As part of the restructuring, MPLN’s new debt has been assigned issue ratings. The company’s new first out first-lien $350 million revolving credit facility (RCF) expiring in December 2029 and $325 million term loan due in December 2030 have been given a ’B+’ rating, with a recovery rating of ’1’. This indicates a very high expectation of recovery (95%) in the event of a payment default.
The company’s new second out first-lien $1.144 billion term loan due in December 2030, its $763.1 million notes (5.75% cash pay) due in December 2030, and its $600.2 million notes (6.5% cash pay; 5.0% payment in kind [PIK]) due in December 2030 have been assigned a ’B-’ rating, with a recovery rating of ’3’. This suggests a meaningful recovery (50%-70%; rounded to 50%) in the event of a payment default.
MPLN’s new third out first-lien $752.5 million and $969.4 million notes due in March 2031 have been given a ’ CCC (WA:CCCP)’ rating, with a recovery rating of ’6’, indicating negligible recovery (0%) in the event of a payment default.
The updated ratings reflect S&P Global Ratings’ views on MPLN’s credit profile, which remains strained by weakening operating performance and uncertainty regarding a sustainable turnaround plan. The company has experienced credit deterioration from 2021 to 2024, due to competitive conditions, unmet growth objectives, client concentrations, and a rapid rise in interest rates.
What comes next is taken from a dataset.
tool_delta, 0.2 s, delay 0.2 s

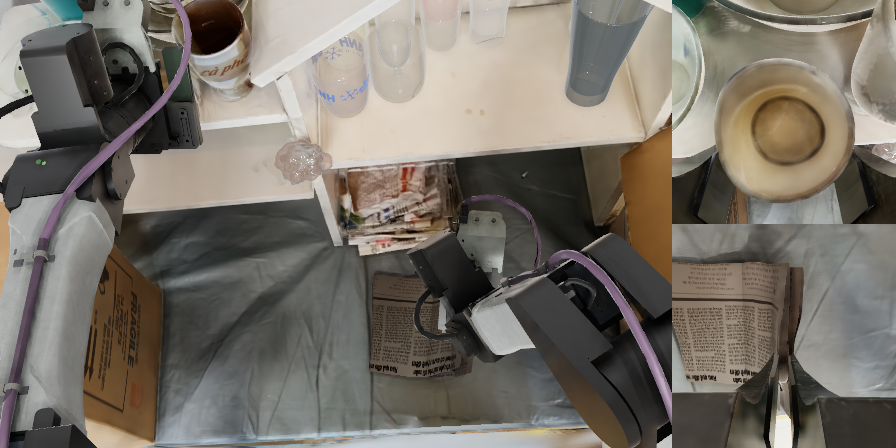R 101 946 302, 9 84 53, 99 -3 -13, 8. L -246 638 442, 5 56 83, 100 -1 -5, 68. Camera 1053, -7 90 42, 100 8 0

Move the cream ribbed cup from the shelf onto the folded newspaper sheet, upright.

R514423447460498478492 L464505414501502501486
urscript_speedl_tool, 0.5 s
The stable outlook is based on expectations that MPLN will maintain adequate liquidity and achieve revenue/margin stability, with financial leverage near 8x through 2025. It also reflects the expectation that the company will progress with its turnaround plan to strengthen its competitive presence.
MPLN could be downgraded over the next 12 months if the company’s liquidity weakens as a result of cash flow declines, or if earnings or credit metrics deteriorate to the point where the company’s capital structure is unsustainable. An upgrade, although unlikely in the next 12 months, could occur if MPLN demonstrates revenue growth with stable margin growth, efficient working capital management, prudent financial policy decisions, and successful execution of its turnaround plan.
MultiPlan is a leading provider of data analytics and technology-enabled solutions designed to bring affordability and efficiency to the U.S. health care industry. The company’s base-case scenario assumes a modest revenue contraction in 2024 followed by modest revenue growth through 2026, with adjusted EBITDA margins at 61%-62% through 2026. The company’s new RCF expires in December 2029 and the new debt matures in 2030 and 2031.